Der Auslöser für die Kritik der Linksfraktion im Landtag von Sachsen-Anhalt war die angekündigte Schließung des Glaswerks in Gardelegen. Hintergrund ist, dass der portugiesische Eigentümer seit seiner Übernahme vor sieben Jahren keine notwendigen Investitionen getätigt hat, was zu einer ineffizienten Betriebsweise und letztlich zur Verlagerung von Produktionsanteilen nach Polen führte. Die Fraktion sieht die Notwendigkeit, die Strompreise zu senken und Investitionen in die Region zu fördern, um Arbeitsplätze zu sichern.

Wie hat die Öffentlichkeit oder Politik reagiert?

Die Linksfraktion im Landtag von Sachsen-Anhalt hat die Schließung des Glaswerks in Gardelegen stark kritisiert und dem Eigentümer vorgeworfen, seit Jahren keine notwendigen Investitionen getätigt zu haben.
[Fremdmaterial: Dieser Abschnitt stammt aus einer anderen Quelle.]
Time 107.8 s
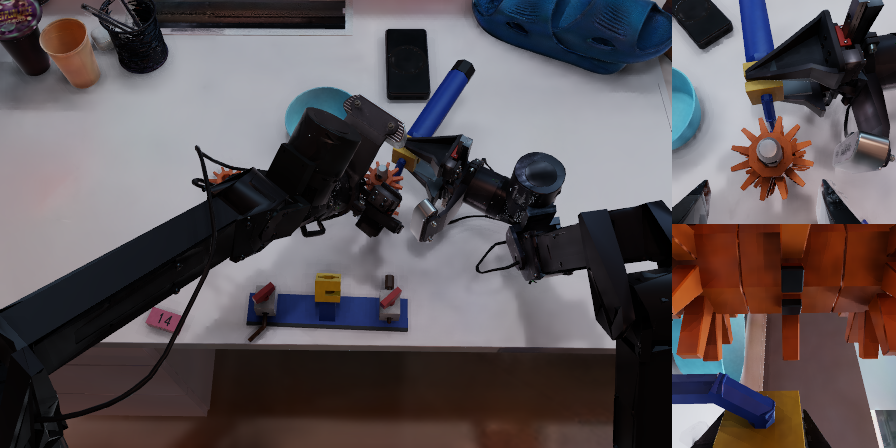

Sie fordert eine Reduzierung der Strompreise und Investitionen in die Industrie, um den drohenden Jobverlust für die Beschäftigten abzufangen.
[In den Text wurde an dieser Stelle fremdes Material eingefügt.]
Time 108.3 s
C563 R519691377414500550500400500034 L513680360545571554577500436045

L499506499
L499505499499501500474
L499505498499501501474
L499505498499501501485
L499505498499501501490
Welche Konsequenzen werden genannt?

Die Folgen oder Konsequenzen, die im Artikel erwähnt werden, sind: Jobverlust für die Beschäftigten in Gardelegen, ineffizienter Standort durch fehlende Investitionen, Verlagerung von Produktion nach Polen, keine Reinvestition der Gewinne, notwendige Investitionen wurden verschoben, Forderung nach Reduzierung der Strompreise, Forderung nach zukunftsfähigen Investitionen für den Industriestandort Mitteldeutschland.

Gibt es bereits eine Stellungnahme?

Ja, im Artikel wird eine Stellungnahme zitiert. Wulf Gallert, der wirtschaftspolitische Sprecher der Linksfraktion im Landtag von Sachsen-Anhalt, kritisierte, dass der portugiesische Eigentümer des Glaswerks seit der Übernahme vor sieben Jahren keine Investitionen getätigt hat und dadurch eine Unterauslastung des Standorts bewusst zugelassen wurde. Er fordert daher eine Reduzierung der Strompreise sowie Investitionen für den Industriestandort Mitteldeutschland.